Why: A catalog solves discoverability ("what services exist?") and ownership ("who do I talk to about this service?"), which is critical for scaling microservice architectures.

Enable developers to create new, production-ready services that adhere to organizational standards in minutes.

Use a scaffolding tool like Backstage Software Templates. Define templates that generate a new Git repo with standard project structure, CI/CD pipeline configuration, observability dashboards, and `catalog-info.yaml`.

Why: Templates codify best practices and provide a "paved road" for developers, drastically reducing the time-to-first-commit and ensuring new services are created with security, observability, and compliance built-in.

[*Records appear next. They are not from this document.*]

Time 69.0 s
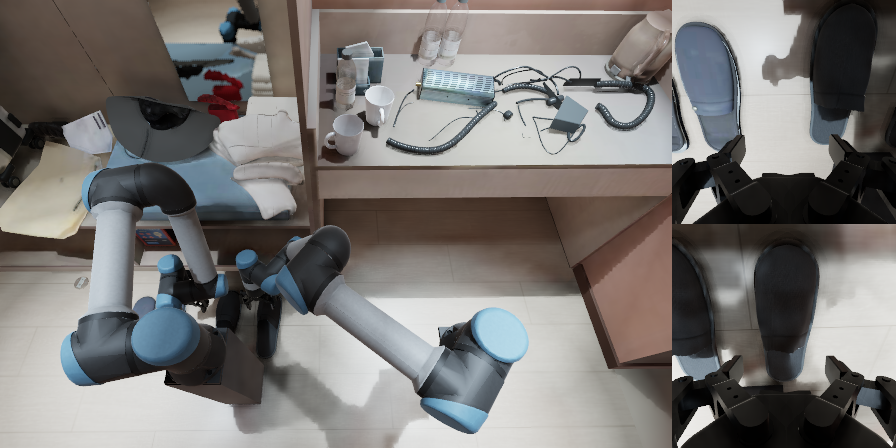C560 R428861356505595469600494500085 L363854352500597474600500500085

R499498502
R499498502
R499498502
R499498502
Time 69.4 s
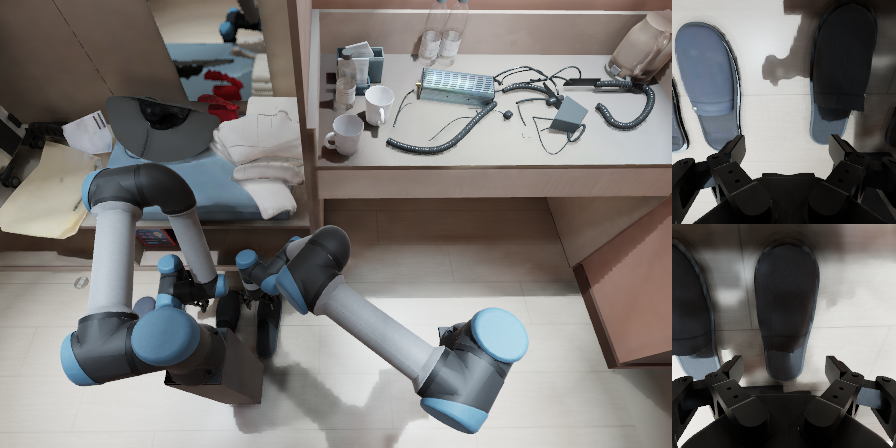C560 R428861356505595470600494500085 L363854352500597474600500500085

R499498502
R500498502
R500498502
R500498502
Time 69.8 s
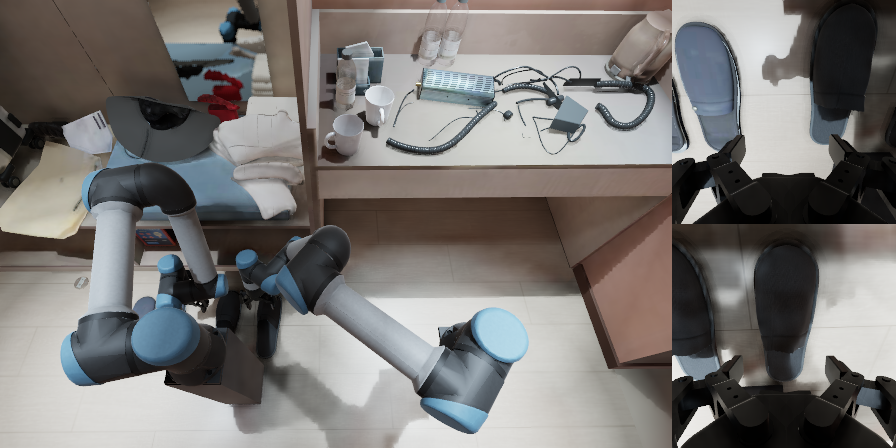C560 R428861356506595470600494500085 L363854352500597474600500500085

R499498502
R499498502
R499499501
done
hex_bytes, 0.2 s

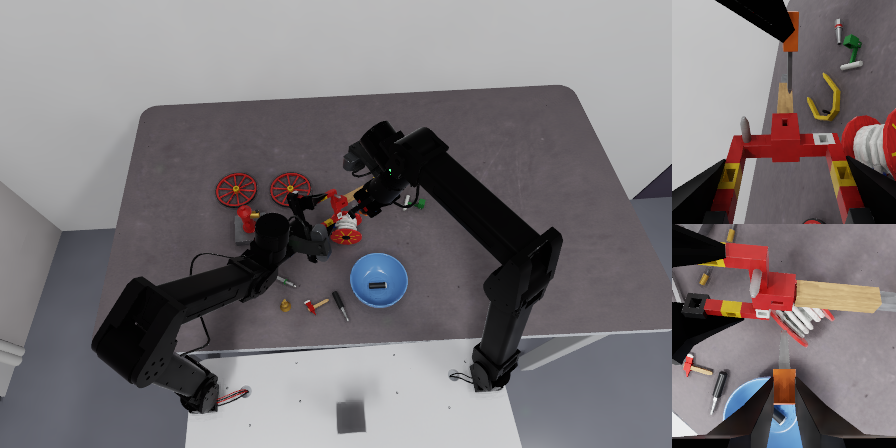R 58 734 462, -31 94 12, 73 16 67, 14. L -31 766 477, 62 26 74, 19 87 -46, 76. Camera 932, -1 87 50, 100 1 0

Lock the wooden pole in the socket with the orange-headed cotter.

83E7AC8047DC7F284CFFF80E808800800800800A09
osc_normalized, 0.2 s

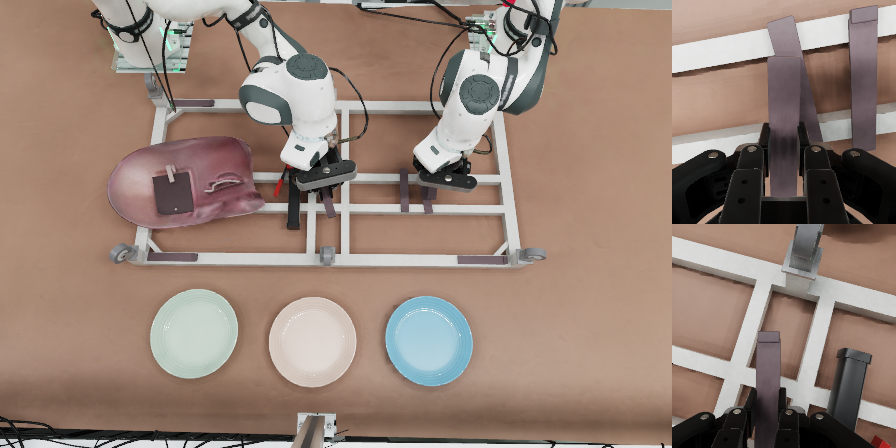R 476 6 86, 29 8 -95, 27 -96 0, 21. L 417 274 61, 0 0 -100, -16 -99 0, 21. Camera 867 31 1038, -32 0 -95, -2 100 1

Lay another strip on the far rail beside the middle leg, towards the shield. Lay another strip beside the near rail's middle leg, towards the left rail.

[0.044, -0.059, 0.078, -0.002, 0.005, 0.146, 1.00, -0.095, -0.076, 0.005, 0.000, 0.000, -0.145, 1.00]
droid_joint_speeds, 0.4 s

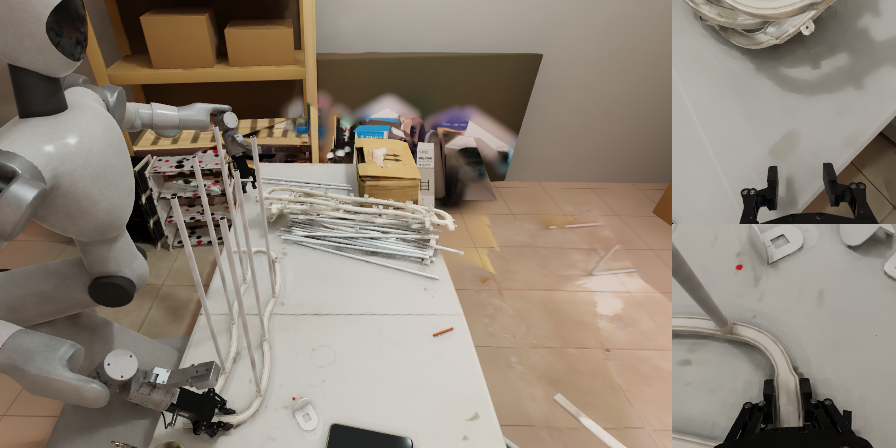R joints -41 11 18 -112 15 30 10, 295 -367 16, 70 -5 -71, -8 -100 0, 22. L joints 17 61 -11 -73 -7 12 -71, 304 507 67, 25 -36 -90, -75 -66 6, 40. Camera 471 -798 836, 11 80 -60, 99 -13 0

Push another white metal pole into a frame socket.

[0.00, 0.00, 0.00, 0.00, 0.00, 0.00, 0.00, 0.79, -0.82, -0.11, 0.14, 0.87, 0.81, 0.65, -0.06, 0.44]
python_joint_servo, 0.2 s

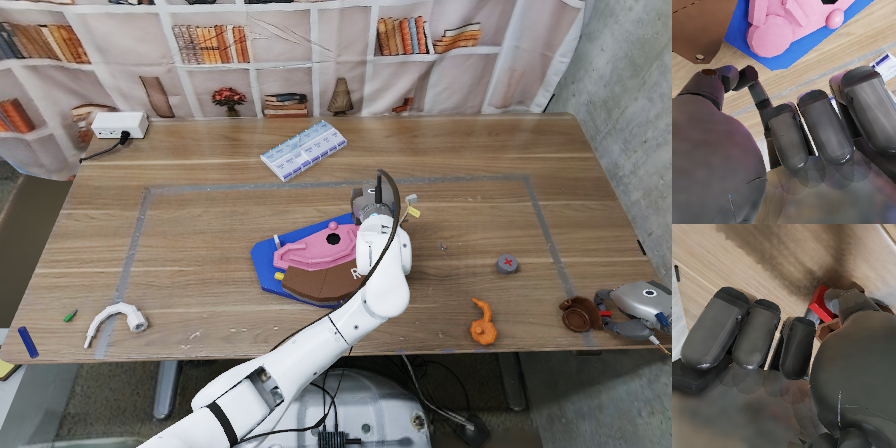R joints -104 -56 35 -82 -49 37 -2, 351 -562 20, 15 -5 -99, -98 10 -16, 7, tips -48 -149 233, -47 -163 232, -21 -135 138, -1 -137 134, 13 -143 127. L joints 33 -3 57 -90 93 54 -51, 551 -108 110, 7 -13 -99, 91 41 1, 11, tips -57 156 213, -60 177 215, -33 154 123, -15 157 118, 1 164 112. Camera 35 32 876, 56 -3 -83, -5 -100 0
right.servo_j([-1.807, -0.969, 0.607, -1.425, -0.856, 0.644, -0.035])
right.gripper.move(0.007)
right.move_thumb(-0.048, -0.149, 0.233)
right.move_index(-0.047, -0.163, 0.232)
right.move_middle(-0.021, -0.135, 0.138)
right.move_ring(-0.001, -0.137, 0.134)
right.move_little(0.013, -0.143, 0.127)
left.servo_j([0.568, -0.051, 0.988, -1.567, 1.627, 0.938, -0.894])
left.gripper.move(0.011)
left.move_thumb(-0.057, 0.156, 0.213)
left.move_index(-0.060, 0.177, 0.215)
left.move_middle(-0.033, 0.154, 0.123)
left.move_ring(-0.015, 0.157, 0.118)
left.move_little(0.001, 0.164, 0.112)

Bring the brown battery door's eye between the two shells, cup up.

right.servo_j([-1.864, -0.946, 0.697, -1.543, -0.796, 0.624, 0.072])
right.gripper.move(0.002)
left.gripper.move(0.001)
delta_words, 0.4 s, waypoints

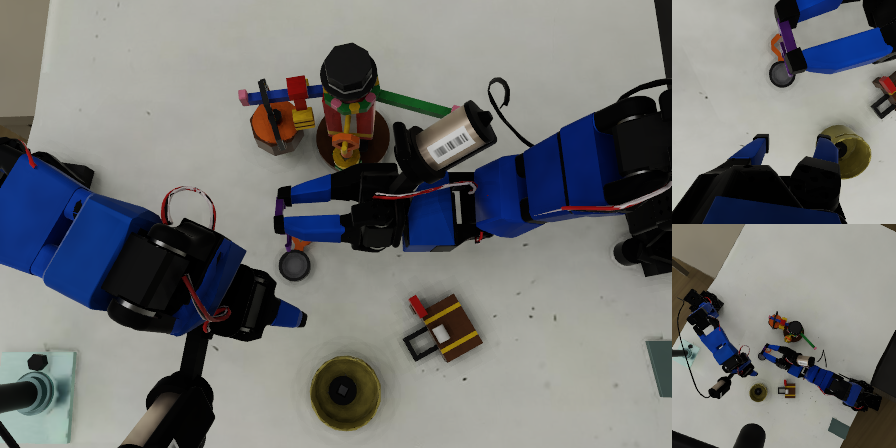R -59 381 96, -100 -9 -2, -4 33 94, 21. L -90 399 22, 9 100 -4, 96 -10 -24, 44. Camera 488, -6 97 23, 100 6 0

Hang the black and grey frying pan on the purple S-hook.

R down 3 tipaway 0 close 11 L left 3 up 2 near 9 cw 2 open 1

Ensure technical documentation is up-to-date, versioned, and co-located with the software it describes.

Adopt a "docs-as-code" approach. Store documentation in Markdown files within the service's Git repository. Use a tool like Backstage TechDocs to automatically build and render this documentation in the IDP.

Why: This model treats documentation like code—it can be reviewed in pull requests and is versioned alongside the feature it describes, preventing stale or outdated docs.

Measuring Your Platform

Measure the effectiveness of the platform and its impact on software delivery performance.

Track the four DORA metrics: Deployment Frequency (velocity), Lead Time for Changes (velocity), Change Failure Rate (stability), and Time to Restore Service (MTTR, stability).

Why: DORA metrics are industry-standard, outcome-oriented measures that are proven to correlate with organizational performance. They provide a balanced view of both speed and stability.

Reference

Provide accurate, granular cost visibility to teams using a shared Kubernetes platform.

Deploy a FinOps tool like OpenCost or Kubecost. Attribute costs to workloads based on their actual resource consumption over time. Allocate shared cluster costs (e.g., system components, node overhead) proportionally.

Why: Accurate chargeback/showback drives accountability and encourages teams to optimize resource usage. Without it, shared platform costs are opaque and difficult to manage.

Measure whether the platform is actually providing value and being used by development teams.

Track the adoption rate of key platform features, especially golden path templates and shared CI/CD pipelines. Supplement with developer satisfaction surveys (NPS-style).

Why: High adoption of optional, opinionated platform features is a strong signal that the platform is solving real problems. Low adoption indicates a mismatch with developer needs.

Assess the current state of the platform and create a roadmap for improvement.

Use a Platform Maturity Model to evaluate capabilities across multiple dimensions: e.g., Self-Service, Observability, Security, Reliability, and Governance. Define levels from ad-hoc/manual to fully automated and optimized.

Why: A maturity model provides a structured framework for self-assessment, helps identify weak spots, and aligns the team on a strategic vision for the platform's evolution.